Similarly to this question I have a question about the problem:
"Let a and b be positive integers with $a \leq b$, and let $X$ be a random variable that takes as values, with equal probability, the powers of $2$ in the interval $[2^a, 2^b]$. Find the expected value and the variance of X."
I'm aware that $$\mathbb{E}[X] = \sum_{k=a}^{b} \frac{1}{b - a + 1} 2^k = \frac{2^{b+1} - 2^a}{b - a + 1}$$ and I also derived it for myself.

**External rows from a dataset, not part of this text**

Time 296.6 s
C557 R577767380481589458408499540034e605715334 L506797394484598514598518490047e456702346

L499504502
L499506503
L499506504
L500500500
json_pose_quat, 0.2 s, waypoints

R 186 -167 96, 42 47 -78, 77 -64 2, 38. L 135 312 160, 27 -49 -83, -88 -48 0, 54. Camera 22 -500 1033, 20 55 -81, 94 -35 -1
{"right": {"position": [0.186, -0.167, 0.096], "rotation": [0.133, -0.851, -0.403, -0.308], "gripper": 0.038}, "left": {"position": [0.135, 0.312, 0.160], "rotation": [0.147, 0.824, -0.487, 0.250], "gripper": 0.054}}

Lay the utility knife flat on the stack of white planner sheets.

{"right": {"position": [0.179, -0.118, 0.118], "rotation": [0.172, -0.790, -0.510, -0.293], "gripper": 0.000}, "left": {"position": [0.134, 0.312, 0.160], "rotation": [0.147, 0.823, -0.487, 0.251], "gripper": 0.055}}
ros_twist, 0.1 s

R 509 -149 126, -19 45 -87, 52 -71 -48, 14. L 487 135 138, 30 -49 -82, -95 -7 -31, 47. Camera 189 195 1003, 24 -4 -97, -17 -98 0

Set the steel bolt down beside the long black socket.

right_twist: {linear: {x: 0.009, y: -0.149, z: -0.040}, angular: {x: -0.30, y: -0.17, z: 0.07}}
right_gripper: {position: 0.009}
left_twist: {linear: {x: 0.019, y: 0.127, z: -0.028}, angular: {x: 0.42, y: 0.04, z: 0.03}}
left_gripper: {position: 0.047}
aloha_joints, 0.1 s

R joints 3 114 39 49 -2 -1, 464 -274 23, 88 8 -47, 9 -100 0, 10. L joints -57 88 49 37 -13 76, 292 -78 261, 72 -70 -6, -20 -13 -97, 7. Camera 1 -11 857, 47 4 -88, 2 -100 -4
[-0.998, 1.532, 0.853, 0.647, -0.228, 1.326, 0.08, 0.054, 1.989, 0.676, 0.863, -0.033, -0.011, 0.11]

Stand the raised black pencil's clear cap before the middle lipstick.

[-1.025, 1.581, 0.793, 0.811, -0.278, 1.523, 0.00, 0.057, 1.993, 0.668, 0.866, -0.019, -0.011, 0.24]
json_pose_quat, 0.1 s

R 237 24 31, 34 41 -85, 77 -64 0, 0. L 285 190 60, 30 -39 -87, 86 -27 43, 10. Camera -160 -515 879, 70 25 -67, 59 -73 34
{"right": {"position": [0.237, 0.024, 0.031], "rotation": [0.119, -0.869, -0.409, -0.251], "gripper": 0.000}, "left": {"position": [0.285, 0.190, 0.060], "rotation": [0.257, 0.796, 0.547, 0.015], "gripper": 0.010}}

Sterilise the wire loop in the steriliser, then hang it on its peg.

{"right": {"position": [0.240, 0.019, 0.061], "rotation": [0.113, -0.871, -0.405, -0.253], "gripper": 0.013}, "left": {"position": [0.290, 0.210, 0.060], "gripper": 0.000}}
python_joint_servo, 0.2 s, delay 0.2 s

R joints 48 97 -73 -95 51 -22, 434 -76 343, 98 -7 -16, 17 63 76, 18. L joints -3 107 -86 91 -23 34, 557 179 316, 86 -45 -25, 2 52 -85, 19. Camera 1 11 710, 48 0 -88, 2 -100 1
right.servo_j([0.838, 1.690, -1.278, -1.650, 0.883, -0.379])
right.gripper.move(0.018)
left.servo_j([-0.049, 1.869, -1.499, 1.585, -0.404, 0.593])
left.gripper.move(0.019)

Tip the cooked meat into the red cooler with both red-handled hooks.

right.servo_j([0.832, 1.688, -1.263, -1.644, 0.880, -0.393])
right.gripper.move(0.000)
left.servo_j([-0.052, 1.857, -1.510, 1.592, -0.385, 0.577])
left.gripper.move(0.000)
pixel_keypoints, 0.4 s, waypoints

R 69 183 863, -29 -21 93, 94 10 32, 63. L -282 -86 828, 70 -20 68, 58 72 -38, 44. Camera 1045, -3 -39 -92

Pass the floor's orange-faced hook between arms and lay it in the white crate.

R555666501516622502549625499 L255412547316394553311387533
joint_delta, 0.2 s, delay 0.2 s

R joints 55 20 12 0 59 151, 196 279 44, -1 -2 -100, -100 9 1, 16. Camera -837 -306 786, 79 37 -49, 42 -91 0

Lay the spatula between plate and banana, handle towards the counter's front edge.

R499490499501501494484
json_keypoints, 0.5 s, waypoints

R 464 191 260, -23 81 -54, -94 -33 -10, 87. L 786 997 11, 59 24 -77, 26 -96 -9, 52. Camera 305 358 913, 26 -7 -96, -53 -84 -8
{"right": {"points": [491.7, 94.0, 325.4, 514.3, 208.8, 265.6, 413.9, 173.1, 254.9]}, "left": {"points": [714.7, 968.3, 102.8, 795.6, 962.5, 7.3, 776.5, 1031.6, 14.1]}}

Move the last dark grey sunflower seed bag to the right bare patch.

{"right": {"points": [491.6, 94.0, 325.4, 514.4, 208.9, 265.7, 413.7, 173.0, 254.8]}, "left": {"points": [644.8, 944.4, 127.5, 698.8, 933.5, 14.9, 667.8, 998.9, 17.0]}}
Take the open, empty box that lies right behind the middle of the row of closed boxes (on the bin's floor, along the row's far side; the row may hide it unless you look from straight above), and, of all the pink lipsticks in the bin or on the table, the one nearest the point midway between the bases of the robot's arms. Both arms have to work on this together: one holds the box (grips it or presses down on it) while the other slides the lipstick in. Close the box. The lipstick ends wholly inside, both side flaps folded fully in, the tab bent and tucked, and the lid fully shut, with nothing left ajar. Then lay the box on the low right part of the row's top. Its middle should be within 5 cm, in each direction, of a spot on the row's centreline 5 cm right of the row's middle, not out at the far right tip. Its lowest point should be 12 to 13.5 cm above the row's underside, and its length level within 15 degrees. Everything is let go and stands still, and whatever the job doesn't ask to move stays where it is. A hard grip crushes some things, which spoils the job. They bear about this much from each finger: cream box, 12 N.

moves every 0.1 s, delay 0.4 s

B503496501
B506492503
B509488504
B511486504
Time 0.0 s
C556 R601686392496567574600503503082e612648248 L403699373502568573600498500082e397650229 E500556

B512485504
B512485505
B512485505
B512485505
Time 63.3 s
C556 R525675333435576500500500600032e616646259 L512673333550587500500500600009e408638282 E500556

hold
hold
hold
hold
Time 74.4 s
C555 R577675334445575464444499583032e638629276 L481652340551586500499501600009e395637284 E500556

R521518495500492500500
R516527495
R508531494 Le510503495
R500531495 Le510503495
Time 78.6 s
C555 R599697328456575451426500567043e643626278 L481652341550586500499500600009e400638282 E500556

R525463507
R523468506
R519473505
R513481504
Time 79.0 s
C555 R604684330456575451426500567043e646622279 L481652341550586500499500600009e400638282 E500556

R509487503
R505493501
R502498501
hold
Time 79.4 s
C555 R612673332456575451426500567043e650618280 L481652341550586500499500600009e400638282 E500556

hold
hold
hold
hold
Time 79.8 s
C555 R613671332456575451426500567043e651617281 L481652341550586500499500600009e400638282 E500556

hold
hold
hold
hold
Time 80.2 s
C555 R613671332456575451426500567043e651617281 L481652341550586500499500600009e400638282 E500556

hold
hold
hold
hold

But from the master solution, I don't understand how the second moment $\mathbb{E}[X^2]$ is derived:
$$ \mathbb{E}[X^2] = \sum_{k=a}^{b} \frac{1}{b - a + 1} (2^k)^2 = \frac{4^{b+1} - 4^a}{3(b - a + 1)}$$
Specifically: why do we need to multiply the denominator with 3 instead of just dividing by their differences $b - a + 1$ once? Since we're only squaring the random variable $X$ and there are no terms that rely on the index $k$ in the fraction, we should basically be able to move it out of the sum and just multiply the whole sum with $\frac{1}{b - a + 1}$, i.e: $$ \frac{1}{b - a + 1} \sum_{k=a}^{b}(2^k)^2 $$
So I was hoping someone could enlighten me on where that multiplicative factor comes from!
Recalling the identity $$1+x+x^2+\cdots+x^n=\frac{x^{n+1}-1}{x-1}$$ and noting that $(2^k)^2=4^k$, we get \begin{align*} &\sum_{k=a}^{b}(2^k)^2\\[4pt] =\;&\sum_{k=a}^{b}4^k\\[4pt] =\;&4^a\sum_{k=0}^{b-a}4^k\\[4pt] =\;&4^a\left(\frac{4^{b-a+1}-1}{4-1}\right)\\[4pt] =\;&\frac{4^{b+1}-4^a}{3}\\[4pt] \end{align*}